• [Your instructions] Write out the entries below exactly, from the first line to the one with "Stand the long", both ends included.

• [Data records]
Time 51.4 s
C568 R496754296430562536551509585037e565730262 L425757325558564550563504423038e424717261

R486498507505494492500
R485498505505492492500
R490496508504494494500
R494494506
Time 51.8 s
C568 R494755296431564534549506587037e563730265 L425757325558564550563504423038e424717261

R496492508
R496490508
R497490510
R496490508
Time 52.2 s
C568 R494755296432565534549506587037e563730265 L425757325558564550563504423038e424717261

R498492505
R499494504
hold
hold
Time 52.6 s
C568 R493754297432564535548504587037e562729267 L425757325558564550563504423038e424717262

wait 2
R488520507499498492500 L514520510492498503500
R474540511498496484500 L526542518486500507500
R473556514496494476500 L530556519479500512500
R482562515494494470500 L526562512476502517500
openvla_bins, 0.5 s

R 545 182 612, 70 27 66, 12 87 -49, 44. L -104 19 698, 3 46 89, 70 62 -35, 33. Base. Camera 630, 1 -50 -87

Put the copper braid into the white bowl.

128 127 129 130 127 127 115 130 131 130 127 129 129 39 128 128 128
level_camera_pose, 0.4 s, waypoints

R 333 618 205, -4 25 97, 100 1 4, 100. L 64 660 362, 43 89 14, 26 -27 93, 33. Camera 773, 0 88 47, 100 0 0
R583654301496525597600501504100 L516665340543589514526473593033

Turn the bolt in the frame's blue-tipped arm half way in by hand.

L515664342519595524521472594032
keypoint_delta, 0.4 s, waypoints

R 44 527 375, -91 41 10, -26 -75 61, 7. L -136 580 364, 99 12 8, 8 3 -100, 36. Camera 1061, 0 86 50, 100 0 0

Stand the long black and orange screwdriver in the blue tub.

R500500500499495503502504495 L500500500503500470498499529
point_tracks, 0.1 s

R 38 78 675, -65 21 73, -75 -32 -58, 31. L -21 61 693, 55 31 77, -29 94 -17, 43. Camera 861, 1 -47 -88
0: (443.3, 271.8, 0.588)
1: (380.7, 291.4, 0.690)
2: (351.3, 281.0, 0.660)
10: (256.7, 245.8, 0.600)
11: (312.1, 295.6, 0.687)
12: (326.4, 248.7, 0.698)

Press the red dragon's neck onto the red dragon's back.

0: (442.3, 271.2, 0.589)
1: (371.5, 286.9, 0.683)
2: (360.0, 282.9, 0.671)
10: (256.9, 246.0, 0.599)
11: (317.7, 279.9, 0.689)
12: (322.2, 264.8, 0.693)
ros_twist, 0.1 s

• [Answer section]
Time 51.4 s
C568 R496754296430562536551509585037e565730262 L425757325558564550563504423038e424717261

R486498507505494492500
R485498505505492492500
R490496508504494494500
R494494506
Time 51.8 s
C568 R494755296431564534549506587037e563730265 L425757325558564550563504423038e424717261

R496492508
R496490508
R497490510
R496490508
Time 52.2 s
C568 R494755296432565534549506587037e563730265 L425757325558564550563504423038e424717261

R498492505
R499494504
hold
hold
Time 52.6 s
C568 R493754297432564535548504587037e562729267 L425757325558564550563504423038e424717262

wait 2
R488520507499498492500 L514520510492498503500
R474540511498496484500 L526542518486500507500
R473556514496494476500 L530556519479500512500
R482562515494494470500 L526562512476502517500
openvla_bins, 0.5 s

R 545 182 612, 70 27 66, 12 87 -49, 44. L -104 19 698, 3 46 89, 70 62 -35, 33. Base. Camera 630, 1 -50 -87

Put the copper braid into the white bowl.

128 127 129 130 127 127 115 130 131 130 127 129 129 39 128 128 128
level_camera_pose, 0.4 s, waypoints

R 333 618 205, -4 25 97, 100 1 4, 100. L 64 660 362, 43 89 14, 26 -27 93, 33. Camera 773, 0 88 47, 100 0 0
R583654301496525597600501504100 L516665340543589514526473593033

Turn the bolt in the frame's blue-tipped arm half way in by hand.

L515664342519595524521472594032
keypoint_delta, 0.4 s, waypoints

R 44 527 375, -91 41 10, -26 -75 61, 7. L -136 580 364, 99 12 8, 8 3 -100, 36. Camera 1061, 0 86 50, 100 0 0

Stand the long black and orange screwdriver in the blue tub.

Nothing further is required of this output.